O ranking reúne custo de passe, idade, minutos jogados, desempenho e qualidade das ligas em que atuam. Não representa apenas o dinheiro pago em transferências, mas sim o conjunto de elementos que compõem o desempenho atual. O Brasil aparece com peso considerável no universo do futebol mundial.

Apesar da posição no mercado, o desempenho em campo tem gerado críticas. Observadores apontam hierarquia desordenada, falta de projeto de jogo estável e desperdício de talentos. Em confronto recente com o Haiti, a seleção mostrou aspectos positivos, mas a percepção é de que ainda há fragilidades estruturais.

Valor de mercado e próximos passos

Mesmo com números expressivos, especialistas destacam que a soma dos salários não determina automaticamente o resultado. A ordem de folha salarial varia conforme salários individuais e pode distorcer a leitura geral. A análise aponta que o Brasil fica atrás de Portugal, França e Inglaterra, entre outros, em valor agregado.

Essa diferença entre valor de mercado e resultado em campo acende o debate sobre formação, ajustes táticos e continuidade de elenco. Defensores de uma estrutura estável argumentam que o Brasil precisa consolidar um grupo de elite, com jovens sendo preparados e testados de forma contínua.

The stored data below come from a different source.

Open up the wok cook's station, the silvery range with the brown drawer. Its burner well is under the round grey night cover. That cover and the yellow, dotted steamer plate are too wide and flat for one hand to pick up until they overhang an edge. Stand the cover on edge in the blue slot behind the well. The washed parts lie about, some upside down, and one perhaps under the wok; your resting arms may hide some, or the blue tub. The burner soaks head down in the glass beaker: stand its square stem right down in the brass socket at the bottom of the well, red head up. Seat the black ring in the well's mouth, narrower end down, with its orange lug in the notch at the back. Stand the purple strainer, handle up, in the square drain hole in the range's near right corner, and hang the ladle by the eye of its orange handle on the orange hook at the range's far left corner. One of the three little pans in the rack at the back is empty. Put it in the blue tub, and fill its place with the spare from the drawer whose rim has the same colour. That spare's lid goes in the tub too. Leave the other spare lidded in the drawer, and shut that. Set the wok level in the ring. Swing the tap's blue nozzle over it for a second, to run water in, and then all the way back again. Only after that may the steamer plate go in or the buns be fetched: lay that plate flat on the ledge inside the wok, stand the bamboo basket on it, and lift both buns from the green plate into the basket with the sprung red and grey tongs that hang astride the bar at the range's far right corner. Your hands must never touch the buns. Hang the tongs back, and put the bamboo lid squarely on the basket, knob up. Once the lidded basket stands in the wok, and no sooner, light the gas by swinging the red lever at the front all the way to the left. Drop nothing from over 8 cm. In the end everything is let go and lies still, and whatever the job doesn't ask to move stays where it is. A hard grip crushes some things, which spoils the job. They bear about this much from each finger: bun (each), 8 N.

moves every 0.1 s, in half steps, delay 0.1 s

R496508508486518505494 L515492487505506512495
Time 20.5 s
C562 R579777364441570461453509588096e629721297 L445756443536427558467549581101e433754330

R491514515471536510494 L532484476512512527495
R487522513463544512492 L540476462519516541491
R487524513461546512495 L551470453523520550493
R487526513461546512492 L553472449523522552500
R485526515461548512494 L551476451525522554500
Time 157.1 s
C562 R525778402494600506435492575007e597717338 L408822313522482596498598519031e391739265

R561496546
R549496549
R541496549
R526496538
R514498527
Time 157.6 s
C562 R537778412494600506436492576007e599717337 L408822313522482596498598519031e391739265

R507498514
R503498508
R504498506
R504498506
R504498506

Desempenho recente e contexto

A atuação contra o Haiti evidenciou avanços, mas não espelha uma transformação profunda. A imprensa e especialistas ressaltam que o país ainda enfrenta dificuldades para transformar talento em desempenho sustentável a longo prazo. O debate continua sobre como equilibrar talento, organização e planejamento técnico.

Em resumo, a seleção brasileira permanece entre as equipes de ponta em valor de mercado, mas a relação entre isso e os resultados em campo segue como eixo de análise. A cobertura aponta a necessidade de melhoria estrutural para traduzir potencial em desempenho consistente.